Sunday, September 20, 2020


Leica 75mm f/0.85

It has often been said that Leica missed the change to digital, that they got caught sitting on the laurels of their analog cameras.  Dr. Andreas Kaufmann has a different opinion on this.

He said that this rumor has been going on for years and he pointed out that Leica already established a digital department back in 1994 and two years later showed their first digital camera, the Leica S1. At the Photokina during that time they did not show their entire portfolio, but almost only analog cameras. Each employee wore a button with the inscription: 'I am a'.  Just that year, digital photography had its big breakthrough and Leica, from the small village in the middle of Germany, showed only analogue cameras. Since that time, the myth of sleepy digitization stubbornly persists.

Leica S1 from 1996 with the at that time unusually high resolution of 26 megapixel

Does he consider smart phones to be a competitive segment of photography?

Not at all. He looks at them as a supplement. They work closely with Huawei. The four lenses in the current Huawei phones are just the beginning. They still have big plans with mobile phone photography.

Huawei four lens model Mate 30 Pro

He is looking forward to have as many as six camera systems in the phone. The so-called array system. One lens is responsible for the depth of field, the other only photographs red and so on. Together they give the quality of a big, powerful lens. The problem is that the processor is still missing, as well as the necessary algorithms. Nobody can do that yet. For example, their goal is to utilize the array system in a smartphone. They are working on that.

Dr. Kaufmann rejects the often heard claim that Leica is a luxury item, based on the cost.

The term luxury has something to do with abundance in Germany. However, Leica does not call themselves the superfluous but the essential. Their prices may seem luxurious, but there are several reasons for this: how they produce their lenses, how they make only small batches and how they use materials differently. Of course, for many it is a luxury item when they look at the price.
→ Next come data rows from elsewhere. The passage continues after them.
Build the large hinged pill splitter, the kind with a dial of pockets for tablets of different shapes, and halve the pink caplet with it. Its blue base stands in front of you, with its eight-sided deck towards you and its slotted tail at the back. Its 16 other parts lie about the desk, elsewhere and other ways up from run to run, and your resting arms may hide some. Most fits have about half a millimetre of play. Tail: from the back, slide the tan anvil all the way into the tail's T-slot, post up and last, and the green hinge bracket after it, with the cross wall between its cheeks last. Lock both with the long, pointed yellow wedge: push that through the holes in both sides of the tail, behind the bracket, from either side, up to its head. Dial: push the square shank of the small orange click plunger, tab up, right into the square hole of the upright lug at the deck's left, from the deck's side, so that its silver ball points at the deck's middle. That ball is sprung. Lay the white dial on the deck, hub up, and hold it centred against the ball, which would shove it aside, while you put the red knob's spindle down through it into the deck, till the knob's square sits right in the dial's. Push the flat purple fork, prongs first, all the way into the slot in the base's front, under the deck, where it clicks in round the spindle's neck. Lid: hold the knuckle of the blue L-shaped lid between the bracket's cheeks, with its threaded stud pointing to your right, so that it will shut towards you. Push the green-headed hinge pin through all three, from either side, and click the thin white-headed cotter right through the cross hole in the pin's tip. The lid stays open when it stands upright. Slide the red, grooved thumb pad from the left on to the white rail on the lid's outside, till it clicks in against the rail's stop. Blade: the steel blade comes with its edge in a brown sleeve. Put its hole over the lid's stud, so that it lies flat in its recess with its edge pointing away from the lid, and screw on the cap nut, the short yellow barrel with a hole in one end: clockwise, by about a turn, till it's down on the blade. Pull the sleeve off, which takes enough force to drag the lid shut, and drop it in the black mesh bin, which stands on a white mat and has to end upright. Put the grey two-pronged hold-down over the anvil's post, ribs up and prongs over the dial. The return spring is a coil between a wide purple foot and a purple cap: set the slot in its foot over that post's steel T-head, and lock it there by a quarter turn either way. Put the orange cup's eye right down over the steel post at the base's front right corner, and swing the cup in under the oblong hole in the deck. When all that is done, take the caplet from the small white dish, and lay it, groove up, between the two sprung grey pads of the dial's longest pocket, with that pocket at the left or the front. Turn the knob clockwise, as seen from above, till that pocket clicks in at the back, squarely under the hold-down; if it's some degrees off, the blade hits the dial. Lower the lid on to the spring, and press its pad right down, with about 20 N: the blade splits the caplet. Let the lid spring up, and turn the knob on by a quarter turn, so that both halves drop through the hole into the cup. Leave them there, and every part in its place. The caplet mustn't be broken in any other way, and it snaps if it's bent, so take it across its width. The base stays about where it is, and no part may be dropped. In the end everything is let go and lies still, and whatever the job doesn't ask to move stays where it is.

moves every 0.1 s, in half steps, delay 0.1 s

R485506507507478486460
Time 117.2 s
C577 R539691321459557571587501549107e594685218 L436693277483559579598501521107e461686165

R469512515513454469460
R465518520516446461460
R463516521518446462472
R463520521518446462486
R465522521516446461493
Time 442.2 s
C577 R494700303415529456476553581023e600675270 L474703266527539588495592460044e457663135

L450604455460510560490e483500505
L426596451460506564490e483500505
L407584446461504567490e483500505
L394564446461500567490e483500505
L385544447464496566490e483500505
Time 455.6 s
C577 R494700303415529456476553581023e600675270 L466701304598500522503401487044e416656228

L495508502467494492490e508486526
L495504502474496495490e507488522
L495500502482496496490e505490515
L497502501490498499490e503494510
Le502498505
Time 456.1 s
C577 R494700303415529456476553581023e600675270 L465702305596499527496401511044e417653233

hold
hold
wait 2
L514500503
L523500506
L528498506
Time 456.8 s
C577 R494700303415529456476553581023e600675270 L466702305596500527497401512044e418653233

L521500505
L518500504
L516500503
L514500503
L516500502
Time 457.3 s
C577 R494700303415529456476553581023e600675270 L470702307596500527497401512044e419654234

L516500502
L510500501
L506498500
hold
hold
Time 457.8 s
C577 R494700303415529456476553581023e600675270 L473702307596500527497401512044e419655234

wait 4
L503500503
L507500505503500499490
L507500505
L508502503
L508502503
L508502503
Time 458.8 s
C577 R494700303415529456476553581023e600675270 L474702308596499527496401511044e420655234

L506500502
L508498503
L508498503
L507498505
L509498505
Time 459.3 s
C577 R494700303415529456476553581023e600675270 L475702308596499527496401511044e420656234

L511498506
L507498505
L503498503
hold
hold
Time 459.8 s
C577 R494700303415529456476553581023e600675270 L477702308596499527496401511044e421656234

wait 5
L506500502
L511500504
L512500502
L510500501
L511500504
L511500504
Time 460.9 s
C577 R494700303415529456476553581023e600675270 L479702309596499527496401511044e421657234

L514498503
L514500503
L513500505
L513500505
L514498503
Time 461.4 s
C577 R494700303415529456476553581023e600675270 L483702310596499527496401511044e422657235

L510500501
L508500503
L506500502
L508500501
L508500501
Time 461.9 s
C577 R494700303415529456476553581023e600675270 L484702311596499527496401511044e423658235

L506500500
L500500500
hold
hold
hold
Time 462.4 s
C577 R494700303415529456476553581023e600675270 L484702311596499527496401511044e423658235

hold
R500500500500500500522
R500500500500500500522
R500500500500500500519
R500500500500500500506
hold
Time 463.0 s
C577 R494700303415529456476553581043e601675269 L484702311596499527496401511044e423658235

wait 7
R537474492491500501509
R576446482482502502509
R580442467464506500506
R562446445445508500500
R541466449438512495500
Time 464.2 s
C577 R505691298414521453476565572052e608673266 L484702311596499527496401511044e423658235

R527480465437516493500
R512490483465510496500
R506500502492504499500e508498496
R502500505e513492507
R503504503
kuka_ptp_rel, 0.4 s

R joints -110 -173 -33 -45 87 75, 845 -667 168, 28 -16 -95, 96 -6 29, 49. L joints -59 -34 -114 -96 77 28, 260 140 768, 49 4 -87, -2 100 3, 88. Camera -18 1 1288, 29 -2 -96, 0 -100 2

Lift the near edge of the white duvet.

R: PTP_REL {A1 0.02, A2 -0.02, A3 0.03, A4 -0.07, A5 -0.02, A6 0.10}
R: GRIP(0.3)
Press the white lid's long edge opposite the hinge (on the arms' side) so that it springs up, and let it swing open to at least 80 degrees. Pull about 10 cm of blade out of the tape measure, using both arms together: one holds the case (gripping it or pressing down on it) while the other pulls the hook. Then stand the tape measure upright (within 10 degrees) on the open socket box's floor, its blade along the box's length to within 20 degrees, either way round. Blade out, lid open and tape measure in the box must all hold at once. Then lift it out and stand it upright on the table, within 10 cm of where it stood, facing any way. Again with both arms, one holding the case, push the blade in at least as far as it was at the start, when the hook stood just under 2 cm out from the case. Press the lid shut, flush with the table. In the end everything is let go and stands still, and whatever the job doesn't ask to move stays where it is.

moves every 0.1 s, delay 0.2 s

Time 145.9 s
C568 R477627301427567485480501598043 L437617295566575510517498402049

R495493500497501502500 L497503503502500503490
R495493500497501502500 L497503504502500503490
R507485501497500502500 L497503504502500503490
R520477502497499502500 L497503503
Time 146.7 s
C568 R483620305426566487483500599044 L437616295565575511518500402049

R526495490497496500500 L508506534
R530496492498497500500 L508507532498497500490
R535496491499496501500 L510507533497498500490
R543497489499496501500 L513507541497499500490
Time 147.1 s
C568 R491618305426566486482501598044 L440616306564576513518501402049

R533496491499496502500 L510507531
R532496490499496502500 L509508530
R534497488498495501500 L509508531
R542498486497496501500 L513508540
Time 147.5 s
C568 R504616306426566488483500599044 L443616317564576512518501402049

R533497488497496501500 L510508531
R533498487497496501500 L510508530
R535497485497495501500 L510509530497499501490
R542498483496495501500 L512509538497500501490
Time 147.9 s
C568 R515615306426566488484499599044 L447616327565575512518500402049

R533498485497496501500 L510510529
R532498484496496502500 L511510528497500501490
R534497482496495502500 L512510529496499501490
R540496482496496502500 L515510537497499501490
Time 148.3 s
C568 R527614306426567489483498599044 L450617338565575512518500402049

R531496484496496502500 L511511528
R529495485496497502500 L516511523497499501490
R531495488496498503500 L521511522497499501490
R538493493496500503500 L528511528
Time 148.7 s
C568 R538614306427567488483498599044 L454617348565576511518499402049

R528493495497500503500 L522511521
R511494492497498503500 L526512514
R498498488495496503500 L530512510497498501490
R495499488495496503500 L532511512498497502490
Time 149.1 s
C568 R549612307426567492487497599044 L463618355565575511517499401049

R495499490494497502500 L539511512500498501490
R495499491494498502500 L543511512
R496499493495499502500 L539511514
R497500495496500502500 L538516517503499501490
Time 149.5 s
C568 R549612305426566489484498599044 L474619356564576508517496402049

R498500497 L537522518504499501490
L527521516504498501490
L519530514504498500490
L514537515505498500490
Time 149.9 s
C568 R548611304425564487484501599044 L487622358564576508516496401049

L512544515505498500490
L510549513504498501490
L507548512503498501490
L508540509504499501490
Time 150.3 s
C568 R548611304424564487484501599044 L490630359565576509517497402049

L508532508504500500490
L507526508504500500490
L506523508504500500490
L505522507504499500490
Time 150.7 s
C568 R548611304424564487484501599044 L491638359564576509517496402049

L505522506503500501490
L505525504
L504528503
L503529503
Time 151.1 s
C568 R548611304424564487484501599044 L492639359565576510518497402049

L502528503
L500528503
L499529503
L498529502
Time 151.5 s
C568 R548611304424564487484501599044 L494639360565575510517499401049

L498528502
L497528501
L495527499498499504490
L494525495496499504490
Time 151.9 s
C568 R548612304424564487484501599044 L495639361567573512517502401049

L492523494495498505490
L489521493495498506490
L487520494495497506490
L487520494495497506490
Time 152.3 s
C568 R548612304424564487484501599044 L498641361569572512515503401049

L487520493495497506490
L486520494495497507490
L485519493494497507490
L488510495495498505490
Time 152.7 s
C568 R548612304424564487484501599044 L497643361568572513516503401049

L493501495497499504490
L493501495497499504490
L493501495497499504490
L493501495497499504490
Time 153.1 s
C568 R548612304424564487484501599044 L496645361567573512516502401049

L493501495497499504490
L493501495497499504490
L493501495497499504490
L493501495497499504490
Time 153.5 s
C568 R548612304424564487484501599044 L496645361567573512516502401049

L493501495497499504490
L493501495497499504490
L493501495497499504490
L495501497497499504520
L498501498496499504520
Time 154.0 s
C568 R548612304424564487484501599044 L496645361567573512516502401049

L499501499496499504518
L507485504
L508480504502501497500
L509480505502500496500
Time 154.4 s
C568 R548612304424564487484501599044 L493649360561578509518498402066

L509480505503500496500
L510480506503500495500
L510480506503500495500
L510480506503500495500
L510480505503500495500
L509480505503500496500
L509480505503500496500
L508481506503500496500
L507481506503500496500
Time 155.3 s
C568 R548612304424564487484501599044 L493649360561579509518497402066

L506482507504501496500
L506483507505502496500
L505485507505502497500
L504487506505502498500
For more information about what Leica does differently from any other manufacturer go to "Making Cameras ans Lenses the Leica Way"

He was asked if it is correct that he often buys his Leica equipment at actual stores instead of getting it free at the company in Wetzlar.

Sometimes he gets some to try. But he bought about 60 percent of his 35 cameras himself. That is often very exciting. Not everyone knows him. On these occasions he is testing the service of a store right away. He does that often in the US, and in Europe. He has had the worst experiences at some of the large camera stores in New York. B & H is the largest camera dealer in the world. Whenever he asked to buy a Leica there, the sales person advised him that Leicas are too expensive, with the suggestion to buy a Canon because they are cheaper. That showed him that Leica is probably not in the right place with such stores anymore.

On the question if he had any ambition to do something entirely different, he answered that currently nothing is more fun than this job. Should he find something that he’ll enjoy even more, maybe. However, he is firmly convinced that it will remain a lot of fun for another ten or twenty years.

Leica is obviously on the right track with new camera just around the corner.  I for one hope the Dr. Kaufmann's fun will continue for a long time.